Administrative law – Decisions of administrative tribunals – College of Physicians and Surgeons – Physicians and surgeons – Disciplinary proceedings – Competence – Public interest – Judicial review – Evidence – Compliance with legislation – Standard of review – Reasonableness simpliciter
Liberman v. College of Physicians and Surgeons of Ontario,  O.J. No. 227, 2010 ONSC 337, Ontario Superior Court of Justice, January 13, 2010, J.R.R. Jennings J.
The Applicant was an anesthesiologist who had been the subject of a complaint filed as a result of the death of a patient. The Applicant had been charged with professional misconduct and incompetence. After notice to the Applicant, to which he responded with submissions, an interim order was made under section 37(2) of the Health Professions Procedural Code, prohibiting the Applicant from performing anesthesia, except in a hospital under the supervision of a certified anesthetist. Because of the nature of his practice, the Applicant did not have hospital privileges; therefore, the effect of the interim order was to shut down his practice. The Applicant applied for judicial review of that decision, and an order quashing the interim order.

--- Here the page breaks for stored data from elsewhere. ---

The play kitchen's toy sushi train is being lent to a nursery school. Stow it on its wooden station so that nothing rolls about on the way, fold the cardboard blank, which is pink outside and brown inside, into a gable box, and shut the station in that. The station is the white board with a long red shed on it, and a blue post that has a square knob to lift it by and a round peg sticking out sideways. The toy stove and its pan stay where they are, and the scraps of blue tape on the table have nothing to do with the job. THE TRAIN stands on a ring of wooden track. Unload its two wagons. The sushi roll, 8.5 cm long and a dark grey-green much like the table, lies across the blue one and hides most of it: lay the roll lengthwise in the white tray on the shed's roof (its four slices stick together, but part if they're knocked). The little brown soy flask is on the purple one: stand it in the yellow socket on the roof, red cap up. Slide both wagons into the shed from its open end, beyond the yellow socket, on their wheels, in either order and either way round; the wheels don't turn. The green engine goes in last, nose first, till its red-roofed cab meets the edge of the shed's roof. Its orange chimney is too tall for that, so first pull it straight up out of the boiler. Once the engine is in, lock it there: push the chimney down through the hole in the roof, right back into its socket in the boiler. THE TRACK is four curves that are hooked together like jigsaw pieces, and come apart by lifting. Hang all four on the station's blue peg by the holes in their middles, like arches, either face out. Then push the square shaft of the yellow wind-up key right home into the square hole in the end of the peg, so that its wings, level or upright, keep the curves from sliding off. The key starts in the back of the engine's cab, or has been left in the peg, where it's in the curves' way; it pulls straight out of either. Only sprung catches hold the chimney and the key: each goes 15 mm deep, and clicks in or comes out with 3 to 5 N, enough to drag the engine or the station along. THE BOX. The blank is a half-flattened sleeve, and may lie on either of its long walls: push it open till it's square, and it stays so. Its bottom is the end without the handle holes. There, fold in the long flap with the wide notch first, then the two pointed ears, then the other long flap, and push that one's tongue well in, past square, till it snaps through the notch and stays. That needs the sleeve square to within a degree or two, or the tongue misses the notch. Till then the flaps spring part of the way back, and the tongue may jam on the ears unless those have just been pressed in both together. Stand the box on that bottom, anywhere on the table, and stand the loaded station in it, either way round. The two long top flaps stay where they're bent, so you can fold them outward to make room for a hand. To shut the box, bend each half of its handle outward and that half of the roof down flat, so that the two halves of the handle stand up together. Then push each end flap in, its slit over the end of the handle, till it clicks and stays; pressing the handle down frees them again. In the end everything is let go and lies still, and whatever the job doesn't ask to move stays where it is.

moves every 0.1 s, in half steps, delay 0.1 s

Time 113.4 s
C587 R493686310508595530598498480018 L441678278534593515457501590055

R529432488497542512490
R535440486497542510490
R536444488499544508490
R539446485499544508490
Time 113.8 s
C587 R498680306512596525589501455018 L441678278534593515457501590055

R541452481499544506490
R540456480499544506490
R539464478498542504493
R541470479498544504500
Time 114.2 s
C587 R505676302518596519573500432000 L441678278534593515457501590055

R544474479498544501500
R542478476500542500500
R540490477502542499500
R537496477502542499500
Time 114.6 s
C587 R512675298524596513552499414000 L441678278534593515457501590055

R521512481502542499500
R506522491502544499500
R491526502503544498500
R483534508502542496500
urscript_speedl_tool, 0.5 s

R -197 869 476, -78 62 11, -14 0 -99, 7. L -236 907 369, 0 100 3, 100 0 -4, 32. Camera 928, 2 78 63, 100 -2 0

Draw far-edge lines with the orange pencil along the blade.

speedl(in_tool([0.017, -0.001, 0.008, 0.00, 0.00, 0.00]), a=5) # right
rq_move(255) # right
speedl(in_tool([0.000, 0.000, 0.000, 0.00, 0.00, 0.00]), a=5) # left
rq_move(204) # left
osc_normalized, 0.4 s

The Court noted that the parties had agreed that the standard of review was reasonableness, and that it should be concerned “with whether the decision falls within a range of possible, acceptable outcomes which are defensible in respect of fact and law.” The Court is not to retry the matter, but may only determine whether there was some evidence before the Committee that could justify its decision.

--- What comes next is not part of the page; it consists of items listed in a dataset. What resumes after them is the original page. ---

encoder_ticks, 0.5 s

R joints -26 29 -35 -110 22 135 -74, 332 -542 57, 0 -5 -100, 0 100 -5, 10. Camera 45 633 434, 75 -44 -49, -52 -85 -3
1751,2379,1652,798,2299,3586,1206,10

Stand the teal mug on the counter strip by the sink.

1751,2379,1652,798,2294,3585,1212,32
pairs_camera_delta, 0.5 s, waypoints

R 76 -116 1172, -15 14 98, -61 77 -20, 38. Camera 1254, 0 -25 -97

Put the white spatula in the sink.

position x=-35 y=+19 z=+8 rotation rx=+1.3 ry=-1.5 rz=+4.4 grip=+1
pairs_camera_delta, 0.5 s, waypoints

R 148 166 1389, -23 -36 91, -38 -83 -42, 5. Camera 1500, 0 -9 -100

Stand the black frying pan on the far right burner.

In making an order under section 37, the Committee must be of the opinion that the conduct of the member exposes or is likely to expose his or her patients to harm or injury. In making orders under section 37, the Committee is carrying out its vital and overriding responsibility of protecting the public. The Committee’s opinion of the likelihood of harm ensuing must be based upon the evidence before it.

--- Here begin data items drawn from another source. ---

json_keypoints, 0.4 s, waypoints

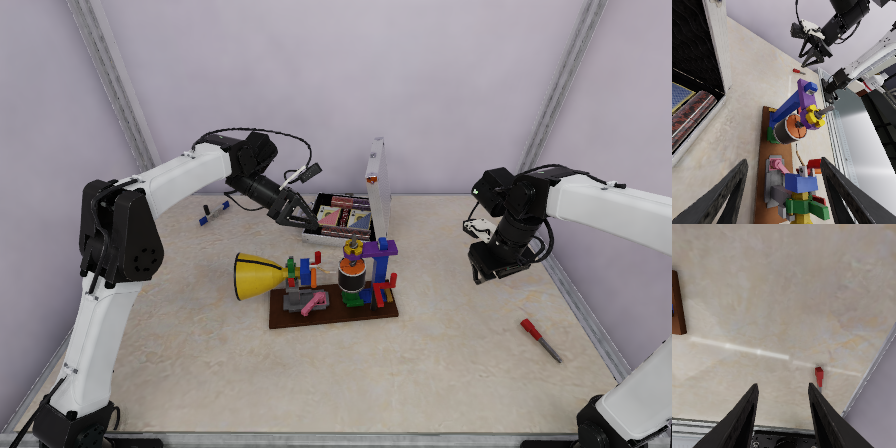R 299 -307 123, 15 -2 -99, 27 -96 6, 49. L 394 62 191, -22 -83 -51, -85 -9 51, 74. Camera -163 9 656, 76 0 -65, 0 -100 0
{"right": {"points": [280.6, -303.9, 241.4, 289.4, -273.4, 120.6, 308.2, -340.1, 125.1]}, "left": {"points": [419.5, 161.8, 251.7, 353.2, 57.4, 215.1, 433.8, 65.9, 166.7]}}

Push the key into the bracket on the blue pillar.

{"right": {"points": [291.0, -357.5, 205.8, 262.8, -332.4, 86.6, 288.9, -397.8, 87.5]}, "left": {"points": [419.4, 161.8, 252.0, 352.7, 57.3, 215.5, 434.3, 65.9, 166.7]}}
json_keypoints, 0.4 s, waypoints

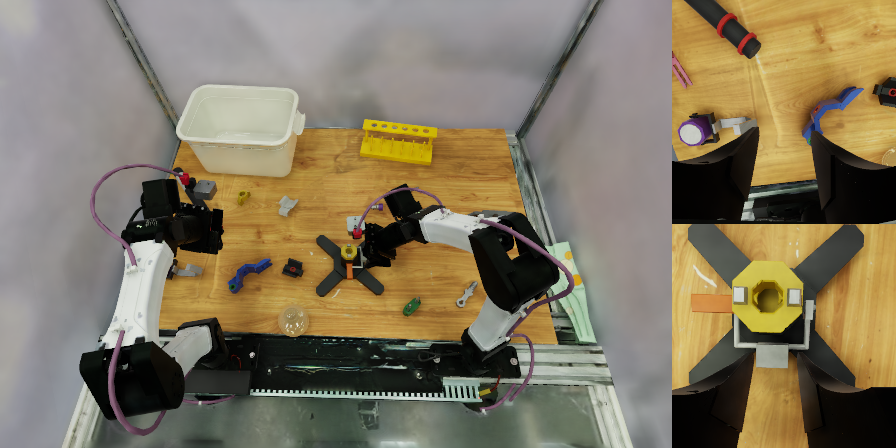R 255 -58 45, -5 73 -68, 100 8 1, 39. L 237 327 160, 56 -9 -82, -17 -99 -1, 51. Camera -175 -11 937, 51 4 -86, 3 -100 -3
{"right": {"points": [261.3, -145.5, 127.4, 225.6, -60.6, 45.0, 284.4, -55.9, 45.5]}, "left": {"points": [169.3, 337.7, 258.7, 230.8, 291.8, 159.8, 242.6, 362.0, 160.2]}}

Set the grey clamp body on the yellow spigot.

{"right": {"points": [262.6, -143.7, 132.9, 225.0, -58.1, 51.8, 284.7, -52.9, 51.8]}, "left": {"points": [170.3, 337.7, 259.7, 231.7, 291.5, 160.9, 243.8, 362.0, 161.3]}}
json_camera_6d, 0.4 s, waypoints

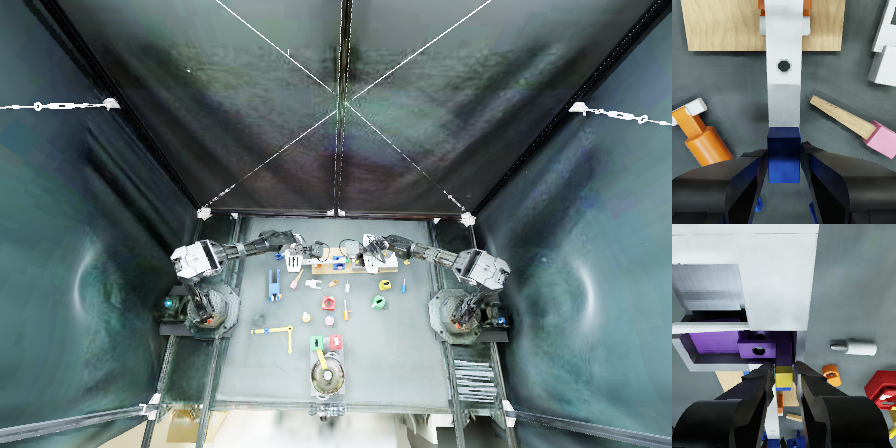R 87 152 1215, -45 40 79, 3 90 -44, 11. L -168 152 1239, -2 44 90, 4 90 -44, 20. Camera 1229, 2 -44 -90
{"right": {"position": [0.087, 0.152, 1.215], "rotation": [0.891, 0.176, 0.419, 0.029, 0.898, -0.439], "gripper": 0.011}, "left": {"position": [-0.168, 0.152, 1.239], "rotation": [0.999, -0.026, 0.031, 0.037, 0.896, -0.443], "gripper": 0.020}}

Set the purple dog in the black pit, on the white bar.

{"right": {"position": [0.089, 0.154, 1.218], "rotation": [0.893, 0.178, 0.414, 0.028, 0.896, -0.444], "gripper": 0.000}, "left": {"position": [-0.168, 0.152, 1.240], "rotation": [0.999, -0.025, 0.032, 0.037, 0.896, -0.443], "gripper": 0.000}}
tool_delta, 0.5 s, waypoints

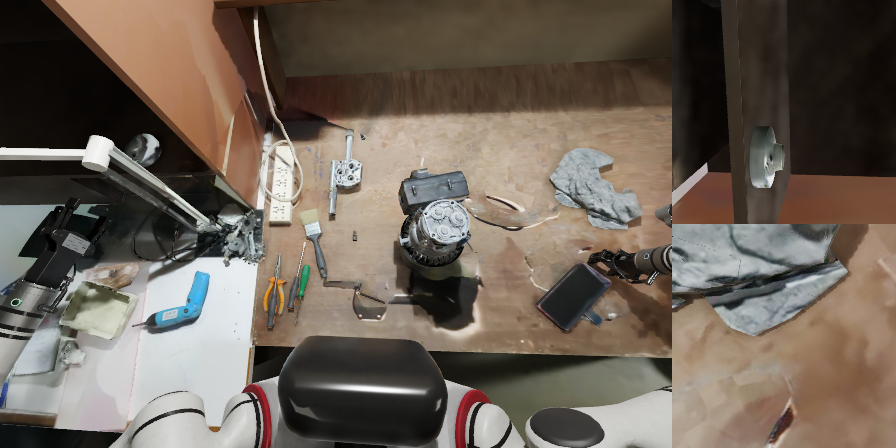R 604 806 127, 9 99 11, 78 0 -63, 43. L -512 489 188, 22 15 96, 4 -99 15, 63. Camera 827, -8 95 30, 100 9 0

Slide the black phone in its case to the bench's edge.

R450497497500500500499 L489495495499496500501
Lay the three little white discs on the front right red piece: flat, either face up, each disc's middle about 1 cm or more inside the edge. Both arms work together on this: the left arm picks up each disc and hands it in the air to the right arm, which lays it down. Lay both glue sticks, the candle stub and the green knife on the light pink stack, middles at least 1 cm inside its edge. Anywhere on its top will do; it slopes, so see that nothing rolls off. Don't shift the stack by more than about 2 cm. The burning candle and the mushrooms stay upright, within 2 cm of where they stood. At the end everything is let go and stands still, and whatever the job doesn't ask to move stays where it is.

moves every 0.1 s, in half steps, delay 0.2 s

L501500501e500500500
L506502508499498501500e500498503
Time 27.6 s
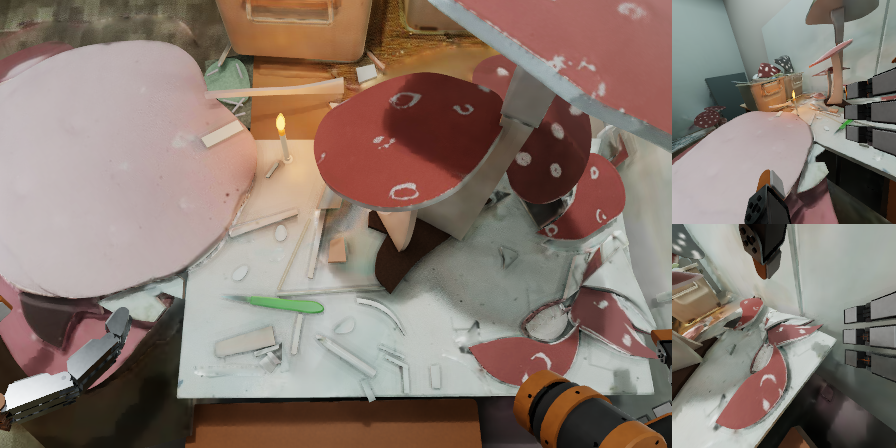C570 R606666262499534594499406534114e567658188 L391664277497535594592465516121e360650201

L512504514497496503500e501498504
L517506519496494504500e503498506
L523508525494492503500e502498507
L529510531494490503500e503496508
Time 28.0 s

The issue before the Court was whether, on the record before the Committee, there was some evidence to support the opinion that the Applicant’s conduct exposes or was likely to expose his patients to harm or injury.
The Court noted that, in the voluminous record before it, it had been referred to no evidence that directly addressed the issue of likely harm, other than four medical opinions. Of the two experts retained by the College, one stated that she could not answer the question of whether potential harm would likely result from the Applicant’s practice based on her review of only one chart (that of the patient who had died). The Court accepted the Applicant’s submissions that to base such an opinion on one incident out of thousands would tend to make a section 37 order automatic between charge and hearing. The College’s other expert, who had reviewed 55 files, opined that there would be no harm. Additionally, two experts whose opinions were obtained on behalf of the Applicant were firmly of the view that there was no risk of exposure to harm.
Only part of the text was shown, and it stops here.